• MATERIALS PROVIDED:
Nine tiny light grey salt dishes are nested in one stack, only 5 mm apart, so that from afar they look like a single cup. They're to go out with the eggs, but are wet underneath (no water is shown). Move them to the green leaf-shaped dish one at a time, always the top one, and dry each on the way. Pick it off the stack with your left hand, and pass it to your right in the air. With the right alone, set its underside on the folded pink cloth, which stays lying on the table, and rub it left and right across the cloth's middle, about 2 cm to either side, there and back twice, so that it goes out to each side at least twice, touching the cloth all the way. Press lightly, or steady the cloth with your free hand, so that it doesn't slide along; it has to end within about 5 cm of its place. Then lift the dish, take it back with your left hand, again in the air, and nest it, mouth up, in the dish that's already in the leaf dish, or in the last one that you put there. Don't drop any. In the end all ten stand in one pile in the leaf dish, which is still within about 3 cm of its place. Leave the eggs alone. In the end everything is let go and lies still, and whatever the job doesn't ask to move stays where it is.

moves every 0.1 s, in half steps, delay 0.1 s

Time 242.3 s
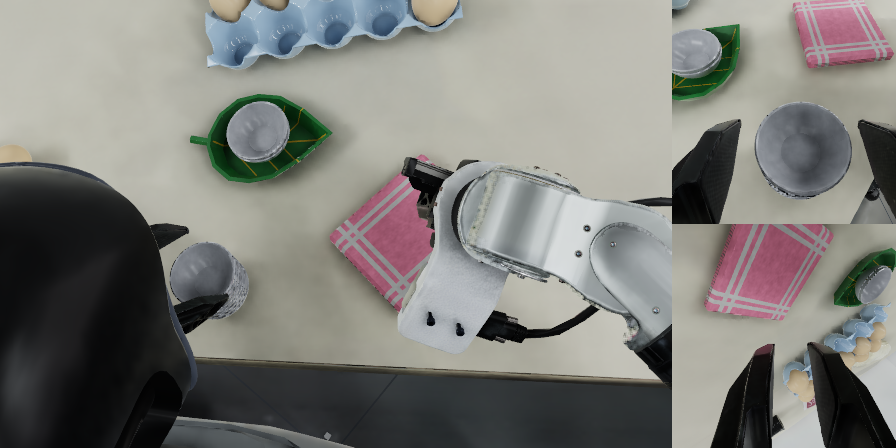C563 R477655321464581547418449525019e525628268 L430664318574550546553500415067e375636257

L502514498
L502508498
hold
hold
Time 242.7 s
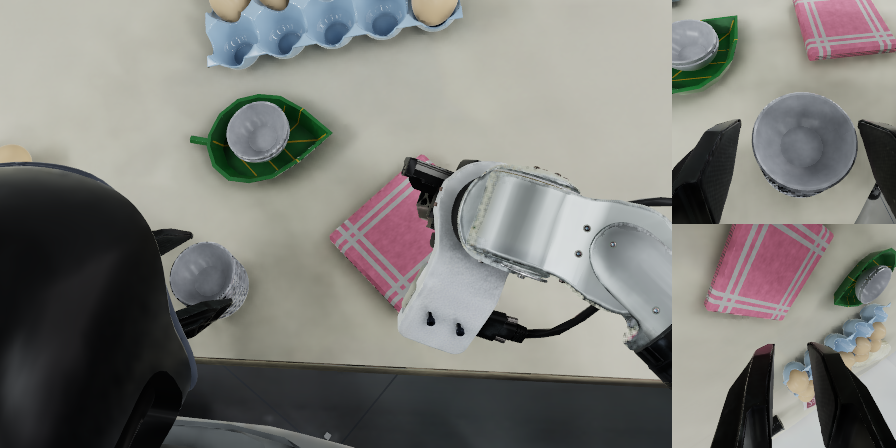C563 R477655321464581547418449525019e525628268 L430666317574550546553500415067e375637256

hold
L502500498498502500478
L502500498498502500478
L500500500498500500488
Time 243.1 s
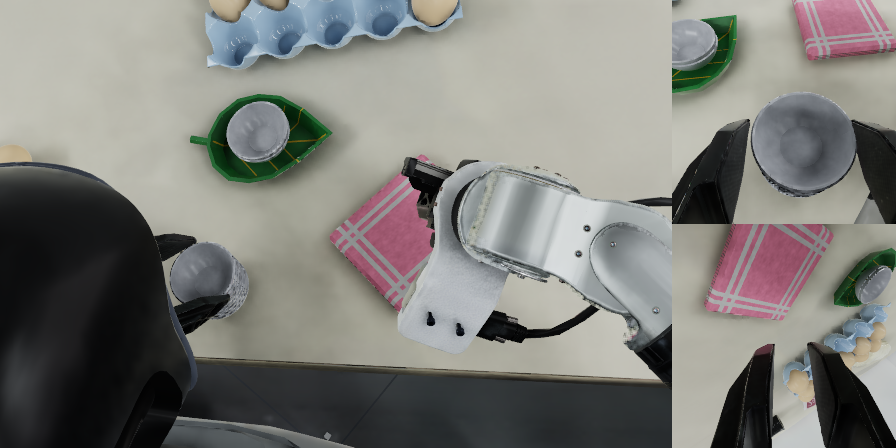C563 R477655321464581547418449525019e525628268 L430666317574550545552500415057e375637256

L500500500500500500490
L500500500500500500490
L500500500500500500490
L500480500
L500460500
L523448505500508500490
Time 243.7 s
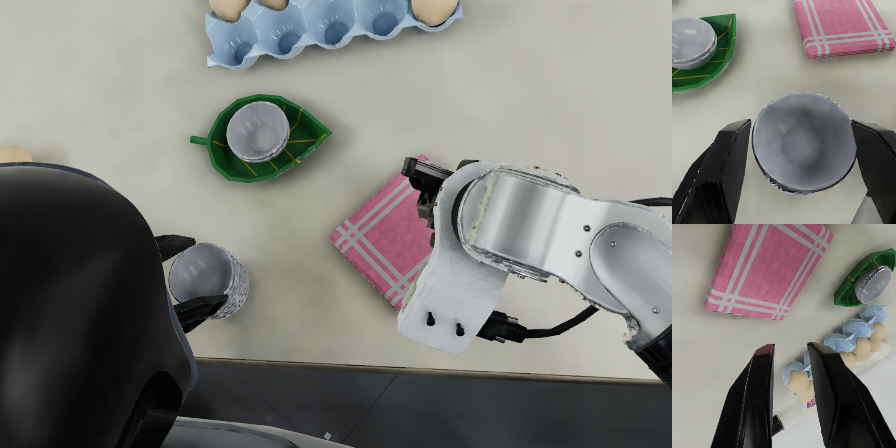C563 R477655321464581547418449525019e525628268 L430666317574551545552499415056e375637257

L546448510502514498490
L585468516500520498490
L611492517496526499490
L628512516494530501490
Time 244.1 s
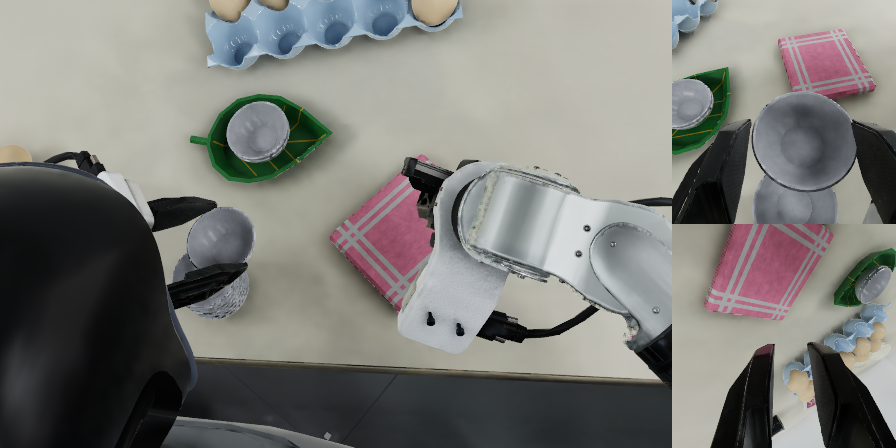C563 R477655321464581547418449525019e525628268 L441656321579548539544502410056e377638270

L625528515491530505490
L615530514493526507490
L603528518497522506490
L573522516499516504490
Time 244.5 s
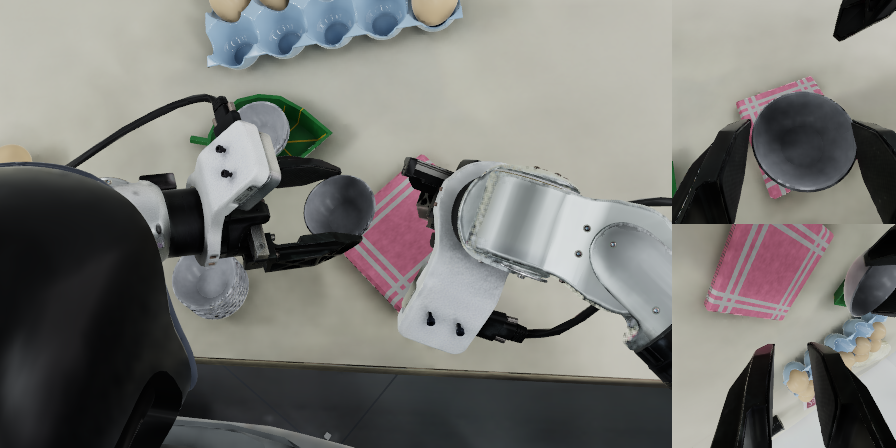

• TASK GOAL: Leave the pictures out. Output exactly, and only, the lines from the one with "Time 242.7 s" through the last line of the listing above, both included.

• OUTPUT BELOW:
Time 242.7 s
C563 R477655321464581547418449525019e525628268 L430666317574550546553500415067e375637256

hold
L502500498498502500478
L502500498498502500478
L500500500498500500488
Time 243.1 s
C563 R477655321464581547418449525019e525628268 L430666317574550545552500415057e375637256

L500500500500500500490
L500500500500500500490
L500500500500500500490
L500480500
L500460500
L523448505500508500490
Time 243.7 s
C563 R477655321464581547418449525019e525628268 L430666317574551545552499415056e375637257

L546448510502514498490
L585468516500520498490
L611492517496526499490
L628512516494530501490
Time 244.1 s
C563 R477655321464581547418449525019e525628268 L441656321579548539544502410056e377638270

L625528515491530505490
L615530514493526507490
L603528518497522506490
L573522516499516504490
Time 244.5 s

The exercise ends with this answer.